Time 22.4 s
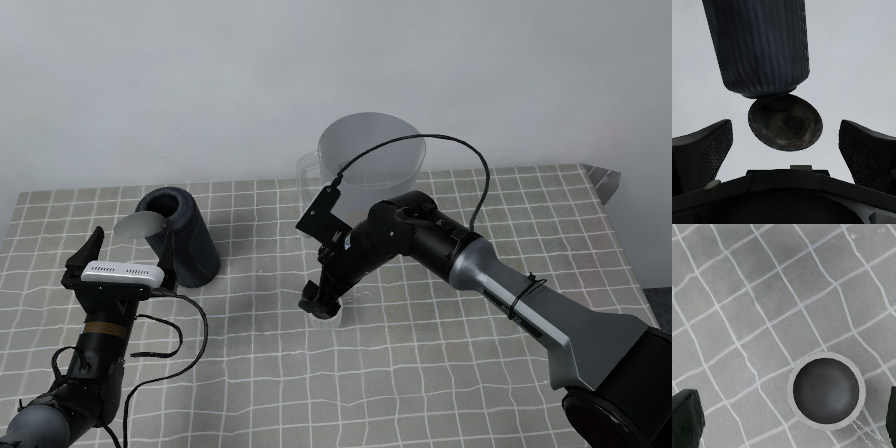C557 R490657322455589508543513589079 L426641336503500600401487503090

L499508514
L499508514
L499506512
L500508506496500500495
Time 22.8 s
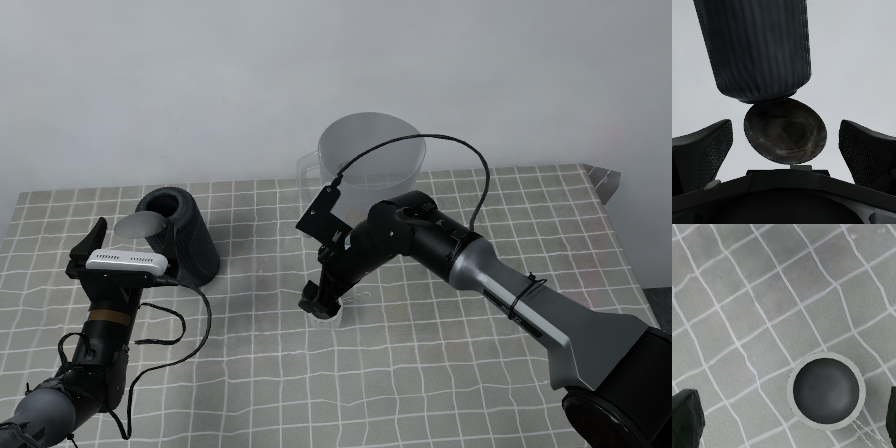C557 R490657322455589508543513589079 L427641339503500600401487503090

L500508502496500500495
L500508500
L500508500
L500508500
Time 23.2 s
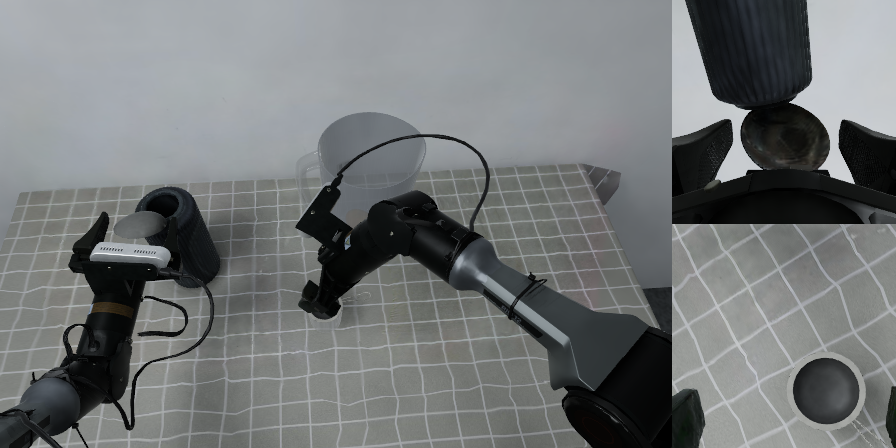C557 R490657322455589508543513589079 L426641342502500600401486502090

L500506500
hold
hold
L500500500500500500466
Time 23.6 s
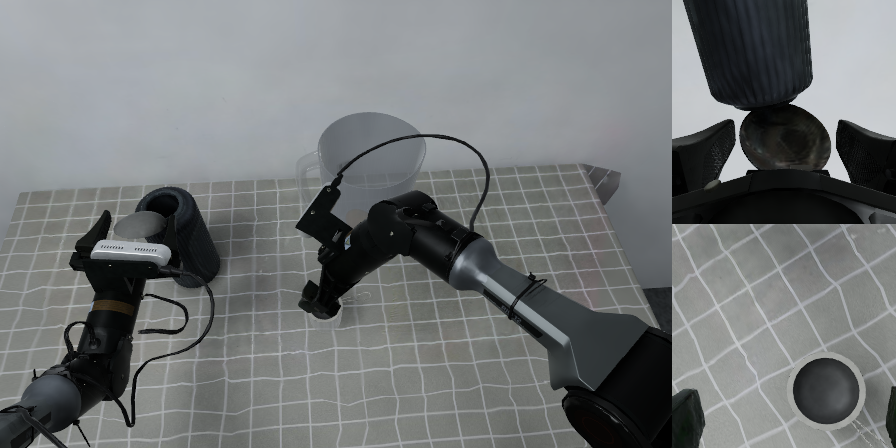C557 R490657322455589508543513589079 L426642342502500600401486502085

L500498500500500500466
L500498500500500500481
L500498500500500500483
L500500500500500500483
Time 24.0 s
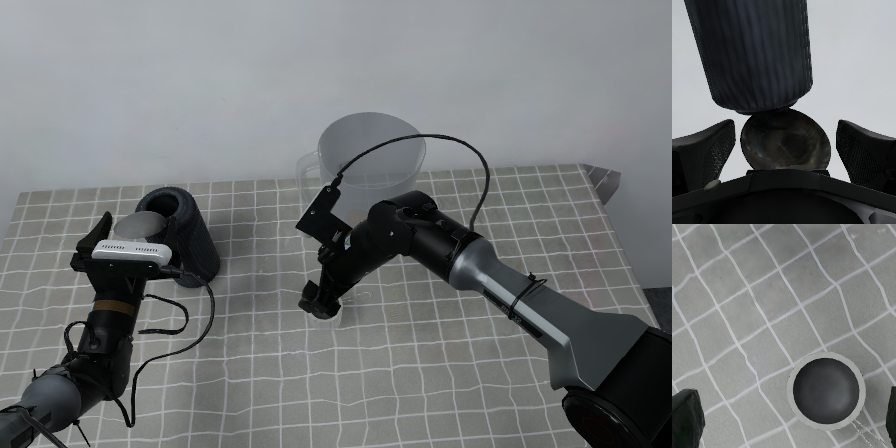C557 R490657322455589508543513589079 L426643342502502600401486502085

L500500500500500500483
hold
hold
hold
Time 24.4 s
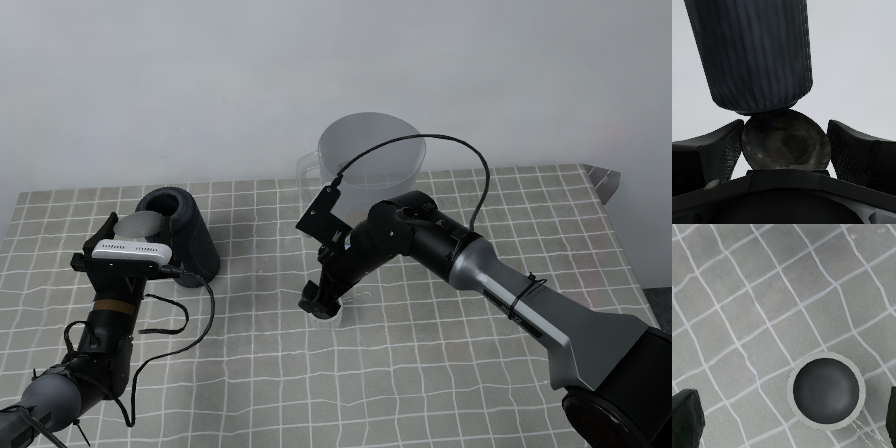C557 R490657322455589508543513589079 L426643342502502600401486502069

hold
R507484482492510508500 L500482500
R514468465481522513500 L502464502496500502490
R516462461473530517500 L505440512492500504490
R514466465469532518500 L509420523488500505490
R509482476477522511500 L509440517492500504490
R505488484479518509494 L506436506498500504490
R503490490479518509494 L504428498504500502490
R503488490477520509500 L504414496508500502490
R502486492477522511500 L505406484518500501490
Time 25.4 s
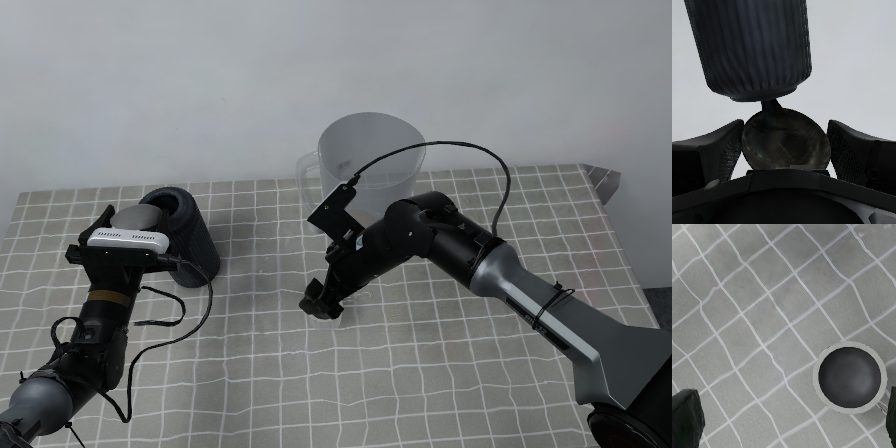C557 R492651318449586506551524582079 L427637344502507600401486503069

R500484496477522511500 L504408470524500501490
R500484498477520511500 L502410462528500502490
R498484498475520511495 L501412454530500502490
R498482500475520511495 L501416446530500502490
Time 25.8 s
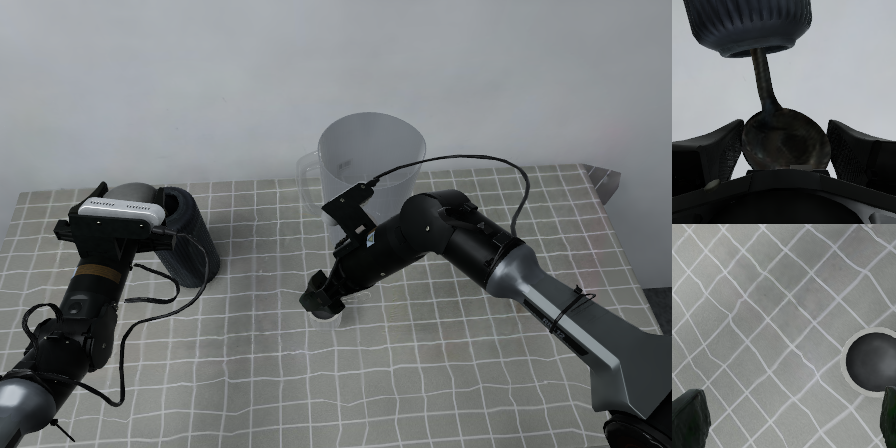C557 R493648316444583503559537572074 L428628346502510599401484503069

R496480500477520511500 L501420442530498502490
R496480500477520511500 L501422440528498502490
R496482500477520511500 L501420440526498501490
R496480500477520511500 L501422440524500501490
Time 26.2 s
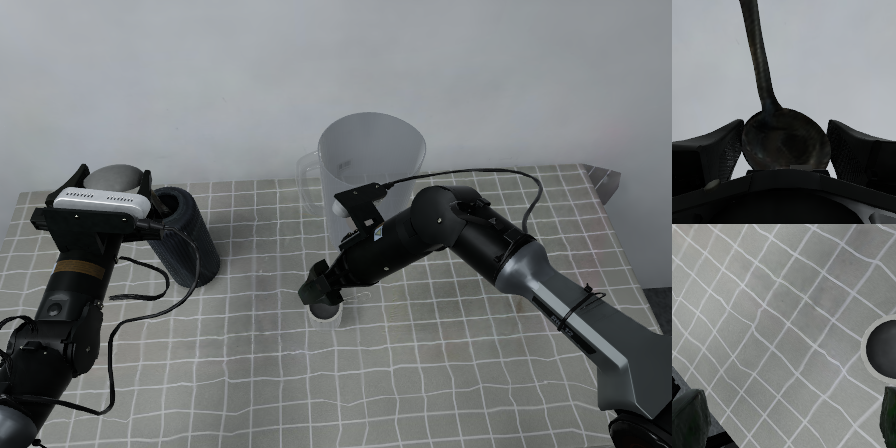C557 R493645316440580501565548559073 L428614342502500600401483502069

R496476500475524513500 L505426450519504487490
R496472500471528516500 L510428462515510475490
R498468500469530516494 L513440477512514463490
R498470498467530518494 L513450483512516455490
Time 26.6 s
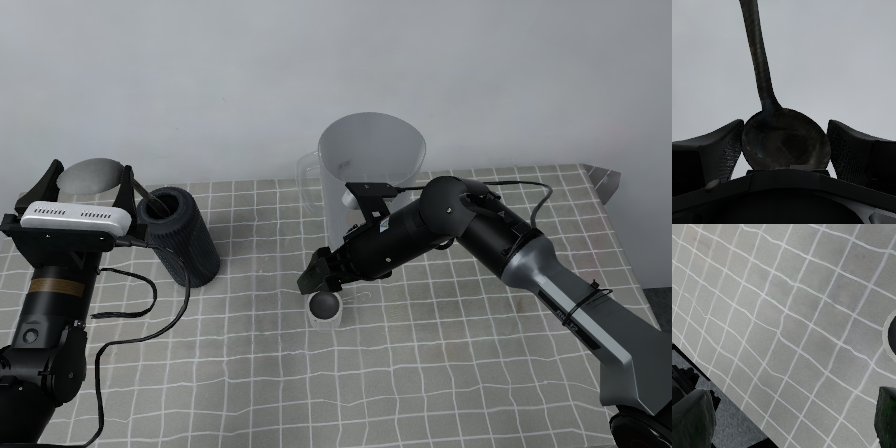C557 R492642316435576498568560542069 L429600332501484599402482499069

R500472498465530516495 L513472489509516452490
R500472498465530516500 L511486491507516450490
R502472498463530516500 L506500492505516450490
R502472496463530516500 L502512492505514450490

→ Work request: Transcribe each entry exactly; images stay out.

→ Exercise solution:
Time 22.4 s
C557 R490657322455589508543513589079 L426641336503500600401487503090

L499508514
L499508514
L499506512
L500508506496500500495
Time 22.8 s
C557 R490657322455589508543513589079 L427641339503500600401487503090

L500508502496500500495
L500508500
L500508500
L500508500
Time 23.2 s
C557 R490657322455589508543513589079 L426641342502500600401486502090

L500506500
hold
hold
L500500500500500500466
Time 23.6 s
C557 R490657322455589508543513589079 L426642342502500600401486502085

L500498500500500500466
L500498500500500500481
L500498500500500500483
L500500500500500500483
Time 24.0 s
C557 R490657322455589508543513589079 L426643342502502600401486502085

L500500500500500500483
hold
hold
hold
Time 24.4 s
C557 R490657322455589508543513589079 L426643342502502600401486502069

hold
R507484482492510508500 L500482500
R514468465481522513500 L502464502496500502490
R516462461473530517500 L505440512492500504490
R514466465469532518500 L509420523488500505490
R509482476477522511500 L509440517492500504490
R505488484479518509494 L506436506498500504490
R503490490479518509494 L504428498504500502490
R503488490477520509500 L504414496508500502490
R502486492477522511500 L505406484518500501490
Time 25.4 s
C557 R492651318449586506551524582079 L427637344502507600401486503069

R500484496477522511500 L504408470524500501490
R500484498477520511500 L502410462528500502490
R498484498475520511495 L501412454530500502490
R498482500475520511495 L501416446530500502490
Time 25.8 s
C557 R493648316444583503559537572074 L428628346502510599401484503069

R496480500477520511500 L501420442530498502490
R496480500477520511500 L501422440528498502490
R496482500477520511500 L501420440526498501490
R496480500477520511500 L501422440524500501490
Time 26.2 s
C557 R493645316440580501565548559073 L428614342502500600401483502069

R496476500475524513500 L505426450519504487490
R496472500471528516500 L510428462515510475490
R498468500469530516494 L513440477512514463490
R498470498467530518494 L513450483512516455490
Time 26.6 s
C557 R492642316435576498568560542069 L429600332501484599402482499069

R500472498465530516495 L513472489509516452490
R500472498465530516500 L511486491507516450490
R502472498463530516500 L506500492505516450490
R502472496463530516500 L502512492505514450490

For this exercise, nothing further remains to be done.